Brace yourself if you want to watch I’ll Be Gone In the Dark, a new six-part HBO series about the hunt for a California serial rapist and murderer.
It’s a ride down 40 miles of bad road.
I’ll Be Gone in the Dark, which premieres Sunday at 10 p.m. ET on HBO, adapts the book of the same name by Michelle McNamara (top), in which she details her multi-year hunt for clues to the then-unsolved crimes.
McNamara, who died in 2016 before the book could be published, was a self-confessed obsessive who decided there must be a way to find the hooded man who had raped more than 50 women and killed at least a dozen from 1974 to 1986.
He had a couple of media nicknames, and McNamara coined one of her own: The Golden State Killer, which eventually became the most popular of the lot.
In a series of taped commentaries and through a podcast she hosted, McNamara explained that her ultimate goal was justice for the victims – but that in the process, she became psychologically bonded to the case herself.
Even, in a weird way, to the killer.
McNamara’s work did eventually help lead to a resolution. A man was arrested after her death, and just this past week pleaded guilty in return for not facing the death penalty.
I’ll Be Gone In the Dark doesn’t go into that postscript. Filmmaker Liz Garbus focuses instead on McNamara’s chronicle of her search, which took her to some dark corners.
She went into places like true-crime chat rooms, which obviously were not available to investigators in 1975, looking to mine any actual information someone might have to offer.
Most of her work, though, just involved long hours of old-fashioned persistence. She obtained and read through tens of thousands of pages of documents from police investigations, newspaper accounts, and public records. She talked with detectives who had worked the cases.

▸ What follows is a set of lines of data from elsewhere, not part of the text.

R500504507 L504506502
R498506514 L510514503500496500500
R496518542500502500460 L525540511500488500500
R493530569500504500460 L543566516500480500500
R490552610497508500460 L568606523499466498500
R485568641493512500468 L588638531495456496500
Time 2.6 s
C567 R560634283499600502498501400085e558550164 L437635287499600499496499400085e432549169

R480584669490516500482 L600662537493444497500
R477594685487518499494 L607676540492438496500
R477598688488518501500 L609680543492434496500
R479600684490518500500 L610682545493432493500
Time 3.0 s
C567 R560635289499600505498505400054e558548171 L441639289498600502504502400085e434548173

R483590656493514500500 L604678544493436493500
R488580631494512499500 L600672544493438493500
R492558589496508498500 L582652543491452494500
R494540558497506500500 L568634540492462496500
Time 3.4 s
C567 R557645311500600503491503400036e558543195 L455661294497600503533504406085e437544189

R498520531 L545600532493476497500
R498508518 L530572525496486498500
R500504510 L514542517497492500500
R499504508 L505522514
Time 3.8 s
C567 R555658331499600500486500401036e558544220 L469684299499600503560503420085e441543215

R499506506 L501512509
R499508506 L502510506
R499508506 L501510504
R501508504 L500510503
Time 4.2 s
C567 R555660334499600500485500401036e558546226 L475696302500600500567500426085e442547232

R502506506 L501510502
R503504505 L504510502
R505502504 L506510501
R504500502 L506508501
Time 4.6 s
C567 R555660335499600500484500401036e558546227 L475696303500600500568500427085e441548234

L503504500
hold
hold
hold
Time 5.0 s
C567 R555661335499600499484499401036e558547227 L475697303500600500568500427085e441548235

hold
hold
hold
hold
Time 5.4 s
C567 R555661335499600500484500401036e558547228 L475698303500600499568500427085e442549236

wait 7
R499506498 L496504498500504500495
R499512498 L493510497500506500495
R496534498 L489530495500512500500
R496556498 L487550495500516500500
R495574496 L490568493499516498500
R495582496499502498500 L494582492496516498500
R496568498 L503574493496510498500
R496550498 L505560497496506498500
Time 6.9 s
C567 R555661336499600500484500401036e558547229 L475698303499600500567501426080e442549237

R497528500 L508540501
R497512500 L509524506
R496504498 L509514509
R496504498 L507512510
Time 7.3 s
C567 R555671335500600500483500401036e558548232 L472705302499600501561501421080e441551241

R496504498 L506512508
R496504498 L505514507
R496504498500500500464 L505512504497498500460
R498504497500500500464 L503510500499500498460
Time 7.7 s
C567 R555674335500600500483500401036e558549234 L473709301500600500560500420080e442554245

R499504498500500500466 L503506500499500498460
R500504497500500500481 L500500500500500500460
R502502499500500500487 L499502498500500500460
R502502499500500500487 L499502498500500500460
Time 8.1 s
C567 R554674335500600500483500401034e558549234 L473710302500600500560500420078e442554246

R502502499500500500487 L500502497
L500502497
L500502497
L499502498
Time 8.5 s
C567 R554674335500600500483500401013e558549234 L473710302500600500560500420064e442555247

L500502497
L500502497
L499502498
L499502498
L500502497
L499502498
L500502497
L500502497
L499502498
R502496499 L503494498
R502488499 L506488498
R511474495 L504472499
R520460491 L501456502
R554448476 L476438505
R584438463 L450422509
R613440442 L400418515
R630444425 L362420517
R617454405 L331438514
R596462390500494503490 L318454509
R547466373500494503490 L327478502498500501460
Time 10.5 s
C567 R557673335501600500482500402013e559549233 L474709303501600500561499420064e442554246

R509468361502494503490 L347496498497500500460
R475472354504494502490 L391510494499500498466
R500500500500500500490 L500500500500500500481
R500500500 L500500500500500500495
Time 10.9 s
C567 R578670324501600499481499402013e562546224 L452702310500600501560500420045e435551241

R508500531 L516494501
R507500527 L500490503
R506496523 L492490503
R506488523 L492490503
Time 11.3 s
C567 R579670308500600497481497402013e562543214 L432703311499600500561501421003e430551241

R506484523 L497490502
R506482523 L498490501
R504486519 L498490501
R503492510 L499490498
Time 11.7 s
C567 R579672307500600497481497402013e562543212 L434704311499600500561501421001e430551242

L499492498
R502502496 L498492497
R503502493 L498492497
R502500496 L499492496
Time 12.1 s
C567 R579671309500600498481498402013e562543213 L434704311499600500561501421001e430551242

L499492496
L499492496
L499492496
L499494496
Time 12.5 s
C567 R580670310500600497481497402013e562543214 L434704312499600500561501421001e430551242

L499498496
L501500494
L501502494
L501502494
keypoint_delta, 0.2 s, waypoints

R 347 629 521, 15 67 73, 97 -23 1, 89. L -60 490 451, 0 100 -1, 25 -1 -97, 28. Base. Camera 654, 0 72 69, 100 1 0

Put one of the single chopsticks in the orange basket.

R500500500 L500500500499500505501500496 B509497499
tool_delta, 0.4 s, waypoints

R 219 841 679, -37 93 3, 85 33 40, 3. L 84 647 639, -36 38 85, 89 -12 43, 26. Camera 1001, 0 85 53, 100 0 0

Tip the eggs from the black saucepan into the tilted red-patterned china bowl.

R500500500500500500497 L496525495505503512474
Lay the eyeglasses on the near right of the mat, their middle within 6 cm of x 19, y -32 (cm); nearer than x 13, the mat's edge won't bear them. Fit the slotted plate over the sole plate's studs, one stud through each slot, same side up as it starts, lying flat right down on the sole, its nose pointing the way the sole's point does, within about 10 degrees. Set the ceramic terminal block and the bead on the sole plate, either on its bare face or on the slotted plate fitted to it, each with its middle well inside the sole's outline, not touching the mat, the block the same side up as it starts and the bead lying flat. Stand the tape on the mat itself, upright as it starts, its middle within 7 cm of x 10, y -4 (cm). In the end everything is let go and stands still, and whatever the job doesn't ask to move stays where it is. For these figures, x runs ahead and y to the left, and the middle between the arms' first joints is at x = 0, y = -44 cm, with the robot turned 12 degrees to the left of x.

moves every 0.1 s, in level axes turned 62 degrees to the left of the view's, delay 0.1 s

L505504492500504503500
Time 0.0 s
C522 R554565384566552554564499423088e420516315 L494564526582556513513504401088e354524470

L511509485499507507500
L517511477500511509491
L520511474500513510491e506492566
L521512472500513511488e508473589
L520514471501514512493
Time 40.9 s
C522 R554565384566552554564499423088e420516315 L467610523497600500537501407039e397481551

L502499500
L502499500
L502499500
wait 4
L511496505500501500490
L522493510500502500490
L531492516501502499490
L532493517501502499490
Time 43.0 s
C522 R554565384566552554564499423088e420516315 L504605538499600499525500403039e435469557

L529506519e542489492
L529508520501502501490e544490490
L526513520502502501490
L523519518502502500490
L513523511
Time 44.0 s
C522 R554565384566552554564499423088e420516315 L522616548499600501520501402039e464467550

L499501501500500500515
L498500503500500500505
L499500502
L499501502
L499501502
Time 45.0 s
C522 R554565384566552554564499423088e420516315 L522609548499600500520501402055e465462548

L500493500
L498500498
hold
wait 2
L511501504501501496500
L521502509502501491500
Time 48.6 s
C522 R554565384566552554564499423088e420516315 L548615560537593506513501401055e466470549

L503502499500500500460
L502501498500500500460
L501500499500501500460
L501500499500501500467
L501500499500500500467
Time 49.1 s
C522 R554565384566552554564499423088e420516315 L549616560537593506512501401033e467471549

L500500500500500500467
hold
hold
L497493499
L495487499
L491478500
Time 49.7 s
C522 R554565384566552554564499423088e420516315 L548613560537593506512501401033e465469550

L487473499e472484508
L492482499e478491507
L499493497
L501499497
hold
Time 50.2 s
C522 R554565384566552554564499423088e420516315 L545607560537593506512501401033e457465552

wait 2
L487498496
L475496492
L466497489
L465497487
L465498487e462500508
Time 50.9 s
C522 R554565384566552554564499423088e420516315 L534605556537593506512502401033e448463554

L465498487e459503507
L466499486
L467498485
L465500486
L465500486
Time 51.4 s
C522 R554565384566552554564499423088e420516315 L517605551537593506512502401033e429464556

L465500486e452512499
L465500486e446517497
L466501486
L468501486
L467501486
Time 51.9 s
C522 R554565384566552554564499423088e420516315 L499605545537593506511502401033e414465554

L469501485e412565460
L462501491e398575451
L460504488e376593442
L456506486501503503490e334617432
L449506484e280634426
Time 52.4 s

This is way less glamorous than the way it’s portrayed on most police dramas, where someone quickly finds exactly the right document that has precisely the piece of information that ties the whole puzzle together.
As McNamara notes along the way, she was one person doing what a whole bunch of cops and detectives had done years earlier. She was looking for anything that would inch her understanding a tiny bit forward, in hopes that after years of inching, she might be far enough along to eliminate or target a suspect.
What she also found, as she notes in her book and Garbus reflects in the docuseries, is that this long process kept increasing her personal stake in the case, and in the identity of the perp.
Internalizing clearly took its toll, though she also spoke of a periodic bizarre sense of pleasure when something came together.
That psychological undercurrent makes McNamara’s story interesting and also a bit disturbing. What’s more disturbing, however, is that tracing her journey requires us to continuously revisit the crimes themselves.
Garbus talks with a number of rape victims, whose stories all include the same terrible elements, including the rapist's need to humiliate the victim, issue lethal threats, and revel in his power.
While the murder victims obviously can’t speak, the perpetrator’s escalation from rape to murder doesn’t seem to have been a big leap.
McNamara discussed how getting away with these serial crimes for a dozen years, and then another three decades after the crimes stopped, might have created an aura around him – that he was some kind of warped, demented genius, a man of fascination.
She also suggested that when he was apprehended, all that would vanish. He would hold no more power and no more fascination.
She was right. The man who was arrested seems simply ordinary, possessing no charisma or aura – and now, in the end, no power.
That’s not a happy ending, by the way. It’s only better than the alternative of never identifying him.
After a six-episode immersion into the depravity of what he did, viewers will admire McNamara and admire Garbus. But they still may want to step outside for some air.